さようなら、ホタル。さようなら、江心洲
今日は南京でいくつかのプロジェクトを見て、夜はオリンピック・スポーツ・センターの近くに泊まった。地図を見ると、すぐ外が長江で、距離は1キロほど。夏の夕方6時、まだ日が高い。川辺まで歩くことにした。
奥体大街と揚子江大道の交差点に着くと、川へ抜ける交差路がない。揚子江大道をしばらく進むと、散歩中のおじいさんに出会った。「道はないよ。川へ行くなら柵を越えるしかない。毎日越えてるけど、脚にいいんだ」と言う。おじいさんの後に続き、四つの柵を越えて浜公園に出た。
さらに30分ほど歩くと、支流にぶつかった。あたりは薄暗い。残念なことに、川沿いの道と長江の間には高い木々が立ち並び、眺望を遮っている。左手を見ると、江心洲行きの渡し船があるではないか。飛び乗ると、2分で島に着いた。
江心洲の名は前から耳にしていた。1980年代には現代農業のモデル地区として全国に知られ、ブドウやスイカ、イチゴは南京市民の大好物。島の農家レストランは週末の定番だった。
1990年代には、都市農業のショーケースにする構想が語られた。長江が南京市街を貫き、江心洲は東西両岸の間にある。市の中心に15平方キロの都市型農業パークを設ければ、ヒートアイランドの緩和、市民のための緑地の確保、そして観光資源の補完にもなる。南京には文化だけでなく、情緒も宿るだろう。
2010年前後には、江心洲を「中国のマンハッタン」——長江の富裕居住区にするという野心も耳にした。
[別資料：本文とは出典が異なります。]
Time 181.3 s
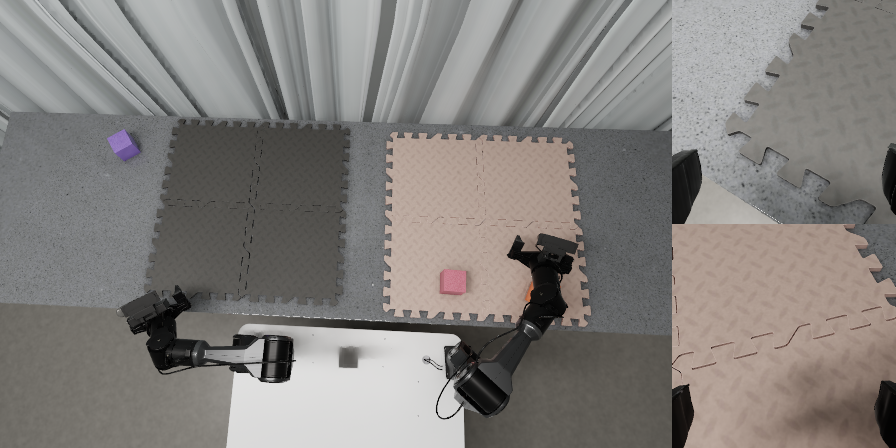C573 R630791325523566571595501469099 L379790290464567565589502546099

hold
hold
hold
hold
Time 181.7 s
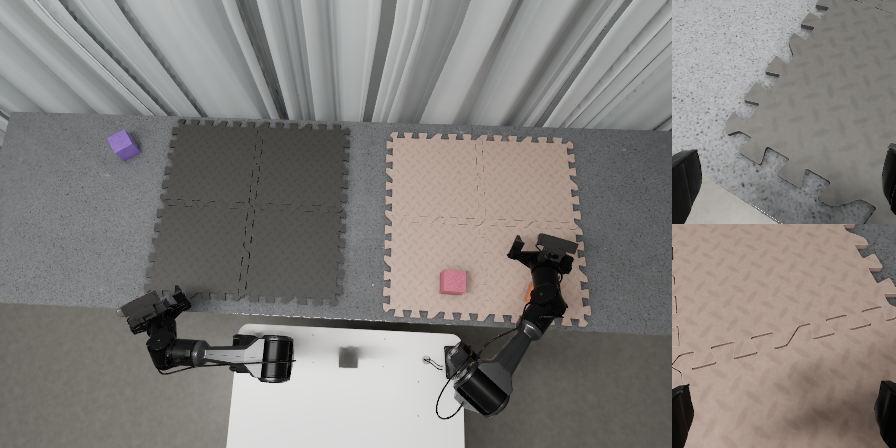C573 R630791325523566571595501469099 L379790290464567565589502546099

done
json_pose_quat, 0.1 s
今日ついに、下流域のこの15平方キロのオアシスに立ち、約束の景色をこの目で見ることになった。
旗杆渡口に降りると、まず目に入ったのは葬儀衣料の店。ここでは富裕層も中国式の葬儀を好むのだろうか、と思う。少し進むと、また同じ店。「競争があればサービスも良くなる。島民は恵まれているな」と苦笑した。
民安路を進むにつれ、街灯は次第に暗くなり、やがて明滅を繰り返す。「島民はとてもエコで倹約だ」と自分に言い聞かせる。菲園路に出るころには灯りは消え、連棟や別荘も見当たらない。さっきの葬儀店を思い出し、少し心細くなった。
その時、前方にかすかな光点が現れた——鬼火? しかもこちらへ移動してくる。目を凝らすとホタルだ。なんという幸運。南京のような大都市でホタルに出会えるなんて、奇跡のようだ。勇気を取り戻して民安路から江堤路へと歩むと、さらに多くのホタルに出会った。江心洲の環境は悪くない。少なくとも農薬汚染がひどければ、ホタルは生き残れない。
江堤路と長江の間にも防風林のような樹帯があり、5メートル先の川面すら見えない。仕方なく引き返すことにしたが、幸いにも道中ずっとホタルが寄り添ってくれた。
渡しはすでに運行を終えていたので、メタセコイア並木の道を約4キロ歩き、江心洲駅へ向かった。やっと駅の500メートルほど手前で住宅街が現れる。高級かどうかはわからない。外の荒れ地には、国産車が数台停まっている。さらに200メートルほど行くと巨大な看板。「テクノロジーと居住性を統合した天空の城」を島に築くという。
地下鉄に入ると、もう9時半。車両に飛び乗り、オリンピック・スポーツ・センターへ戻った。
さようなら、ホタル。さようなら、江心洲。